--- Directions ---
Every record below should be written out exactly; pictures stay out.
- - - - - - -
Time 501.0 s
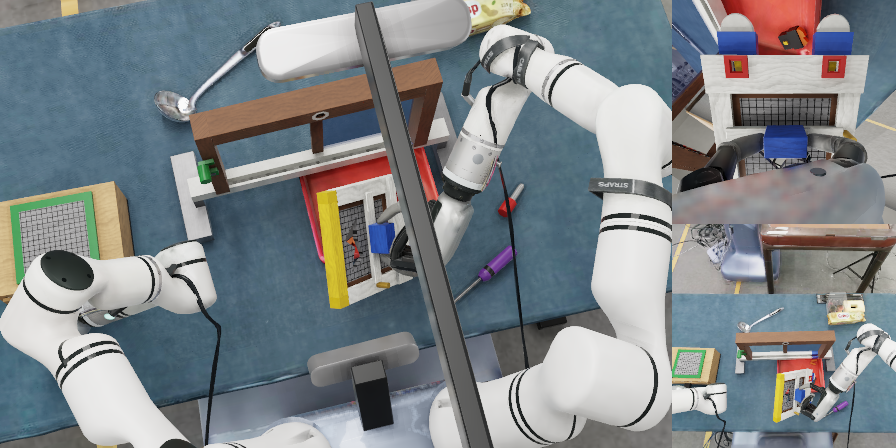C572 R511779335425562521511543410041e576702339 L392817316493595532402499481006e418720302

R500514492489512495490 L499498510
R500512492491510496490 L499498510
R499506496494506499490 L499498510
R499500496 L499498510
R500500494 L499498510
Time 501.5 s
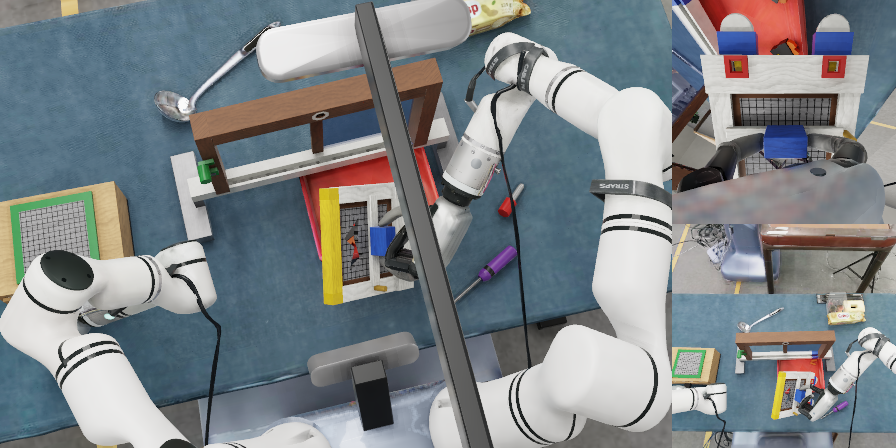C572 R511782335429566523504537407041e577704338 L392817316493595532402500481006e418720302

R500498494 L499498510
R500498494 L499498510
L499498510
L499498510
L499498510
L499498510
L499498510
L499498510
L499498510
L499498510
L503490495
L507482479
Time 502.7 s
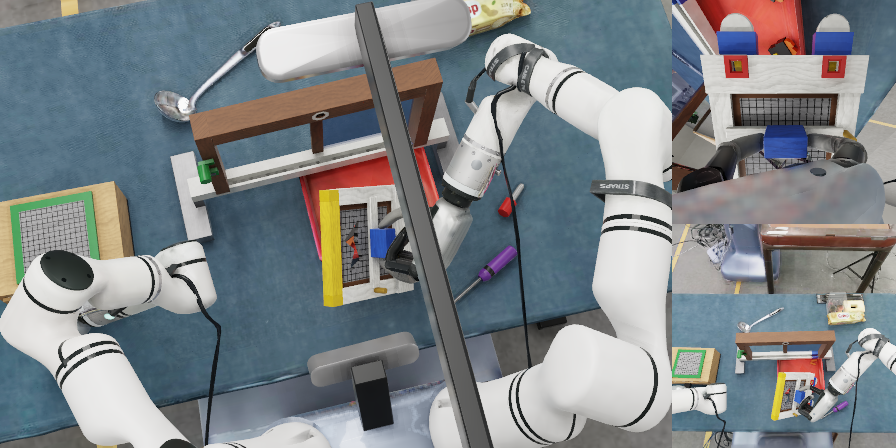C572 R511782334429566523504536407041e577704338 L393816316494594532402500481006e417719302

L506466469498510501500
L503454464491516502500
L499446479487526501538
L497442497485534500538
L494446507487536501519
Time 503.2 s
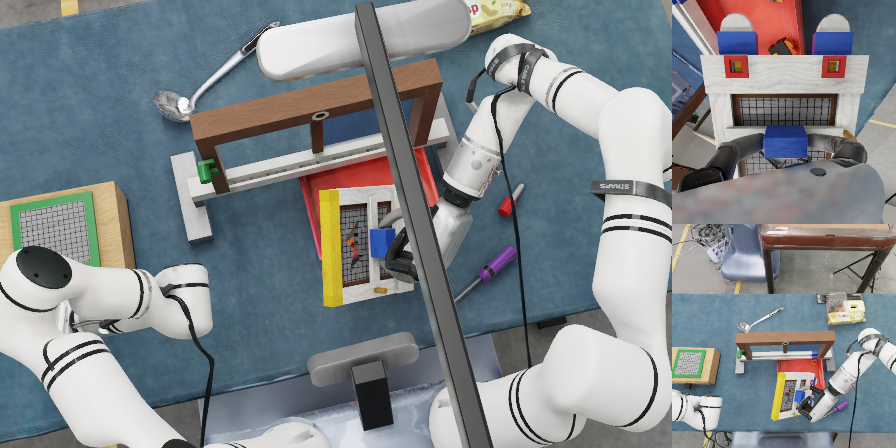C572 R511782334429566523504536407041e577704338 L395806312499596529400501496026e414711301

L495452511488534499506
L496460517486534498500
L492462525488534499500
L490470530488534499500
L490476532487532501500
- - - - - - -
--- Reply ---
Time 501.0 s
C572 R511779335425562521511543410041e576702339 L392817316493595532402499481006e418720302

R500514492489512495490 L499498510
R500512492491510496490 L499498510
R499506496494506499490 L499498510
R499500496 L499498510
R500500494 L499498510
Time 501.5 s
C572 R511782335429566523504537407041e577704338 L392817316493595532402500481006e418720302

R500498494 L499498510
R500498494 L499498510
L499498510
L499498510
L499498510
L499498510
L499498510
L499498510
L499498510
L499498510
L503490495
L507482479
Time 502.7 s
C572 R511782334429566523504536407041e577704338 L393816316494594532402500481006e417719302

L506466469498510501500
L503454464491516502500
L499446479487526501538
L497442497485534500538
L494446507487536501519
Time 503.2 s
C572 R511782334429566523504536407041e577704338 L395806312499596529400501496026e414711301

L495452511488534499506
L496460517486534498500
L492462525488534499500
L490470530488534499500
L490476532487532501500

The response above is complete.